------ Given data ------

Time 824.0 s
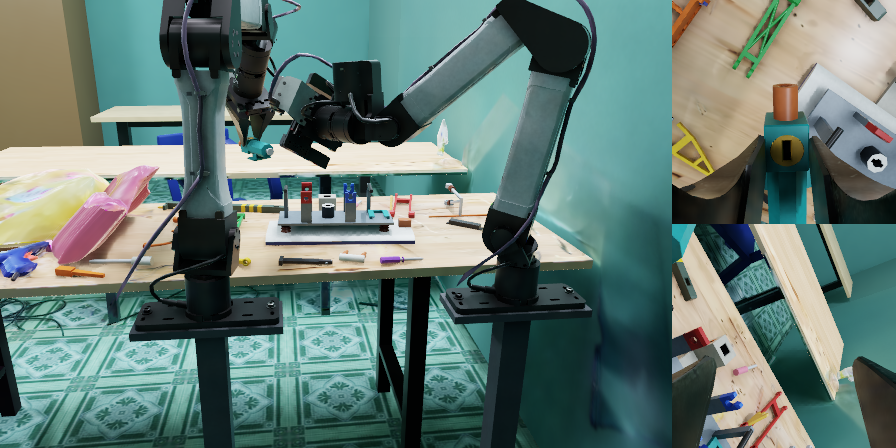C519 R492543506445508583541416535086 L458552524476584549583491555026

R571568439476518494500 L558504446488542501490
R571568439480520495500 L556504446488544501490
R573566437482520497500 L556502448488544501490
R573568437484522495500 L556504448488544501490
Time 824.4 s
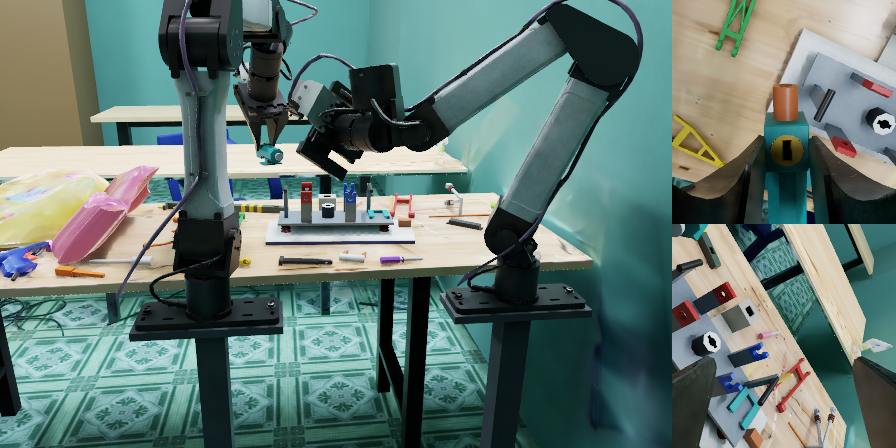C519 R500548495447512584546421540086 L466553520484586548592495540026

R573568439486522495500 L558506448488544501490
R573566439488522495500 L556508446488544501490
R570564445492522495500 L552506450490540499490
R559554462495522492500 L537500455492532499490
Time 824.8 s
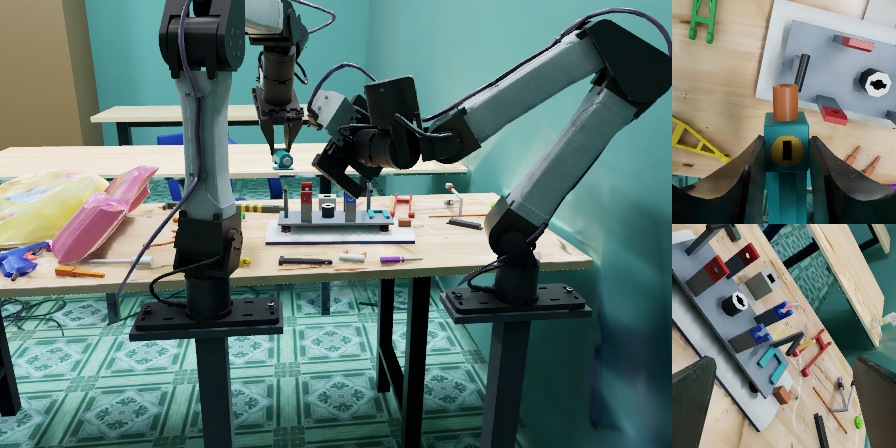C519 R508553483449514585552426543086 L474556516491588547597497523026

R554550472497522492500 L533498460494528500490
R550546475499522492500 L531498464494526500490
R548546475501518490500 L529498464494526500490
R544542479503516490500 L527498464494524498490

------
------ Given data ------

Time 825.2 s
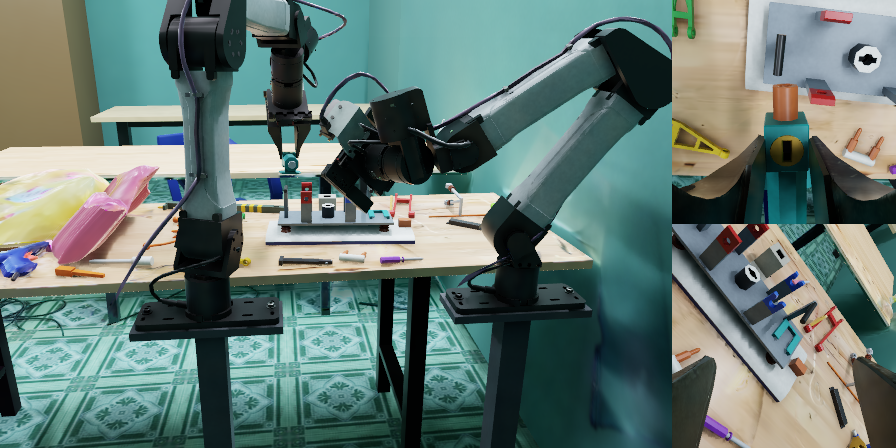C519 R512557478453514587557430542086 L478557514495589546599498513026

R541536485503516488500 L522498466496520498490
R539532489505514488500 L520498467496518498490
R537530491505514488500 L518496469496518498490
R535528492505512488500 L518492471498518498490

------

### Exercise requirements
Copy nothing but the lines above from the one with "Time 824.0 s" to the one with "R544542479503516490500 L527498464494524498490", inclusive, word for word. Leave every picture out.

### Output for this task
Time 824.0 s
C519 R492543506445508583541416535086 L458552524476584549583491555026

R571568439476518494500 L558504446488542501490
R571568439480520495500 L556504446488544501490
R573566437482520497500 L556502448488544501490
R573568437484522495500 L556504448488544501490
Time 824.4 s
C519 R500548495447512584546421540086 L466553520484586548592495540026

R573568439486522495500 L558506448488544501490
R573566439488522495500 L556508446488544501490
R570564445492522495500 L552506450490540499490
R559554462495522492500 L537500455492532499490
Time 824.8 s
C519 R508553483449514585552426543086 L474556516491588547597497523026

R554550472497522492500 L533498460494528500490
R550546475499522492500 L531498464494526500490
R548546475501518490500 L529498464494526500490
R544542479503516490500 L527498464494524498490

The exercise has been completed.